In the first decade of the twentieth century, creators stand at a crossroads, pushed by something like “cultural schizophrenia”: on one side Western ways of seeing modernity, on the other a longing for forms and themes that carried local identity, “Japaneseness.”

In this period an important precursor of mood also appears: Kobayashi Kiyochika. He sets the new sensibility that will later become one of shin-hanga’s most beautiful languages: night, electric light, contrasts, the atmospheric “haze.” Kiyochika—trained also as a photographer—does not so much imitate the camera as try to “surpass” it in what photography finds most difficult: rendering the psychology of light and darkness, how the city begins to glow “from within.”

 

Shin-hanga: new ukiyo-e in the age of photography.
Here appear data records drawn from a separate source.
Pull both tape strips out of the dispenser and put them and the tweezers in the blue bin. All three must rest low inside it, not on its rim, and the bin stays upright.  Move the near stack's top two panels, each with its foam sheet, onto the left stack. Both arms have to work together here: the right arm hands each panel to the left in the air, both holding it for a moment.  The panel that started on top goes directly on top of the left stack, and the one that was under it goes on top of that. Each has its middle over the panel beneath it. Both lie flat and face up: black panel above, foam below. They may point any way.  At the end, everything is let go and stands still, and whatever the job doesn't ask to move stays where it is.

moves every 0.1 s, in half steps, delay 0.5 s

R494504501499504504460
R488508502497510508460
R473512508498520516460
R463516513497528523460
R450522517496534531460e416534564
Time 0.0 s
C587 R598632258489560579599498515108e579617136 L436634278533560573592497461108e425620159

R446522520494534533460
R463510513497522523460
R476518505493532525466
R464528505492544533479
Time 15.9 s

Hasui, Watanabe, and Tokyo after 1923—snow, nocturnal light, and modernization hidden in the details, suspended between nostalgia and the truth of the era.

 

The birth of the project

Watanabe and the idea of “new ukiyo-e” (ca. 1912–1923)

 

Watanabe Shōzaburō enters the history of shin-hanga like a director who understands two facts at once: that woodblock printing needs a new market, and that the West—paradoxically—is ready to provide it, because it longs for “old Japan,” often more imagined than real (this will later become the main charge against shin-hanga’s artistic value).

 

Watanabe revives the logic of the old hanmoto: he controls quality, organizes the workshop, links designer, carver, and printer into a precise mechanism—but he does so with a modern ambition. He does not want merely to reheat old patterns—he wants to create new ukiyo-e: beautiful women, landscapes, kabuki theater, the world of animals, but filtered through the sensibility of the twentieth century.

 

Watanabe speaks of himself almost like an ideologue, not only an entrepreneur. He admits: the carving and printing techniques are the same as in the past, but “the spirit of the artists is completely different”*; artisans are to collaborate in creating individual works of art, not to have their hands tied by prototype and patterns. It sounds like a program: the traditional production apparatus is to squeeze out a new sensibility—modern, and at the same time “Japanese” in emotion.

 

* here and much else in the article after: 渡邊庄三郎「川瀬巴水創作版画解説」 (Watanabe Shōzaburō, “Explanations to the Creative Woodblock Prints of Kawase Hasui”)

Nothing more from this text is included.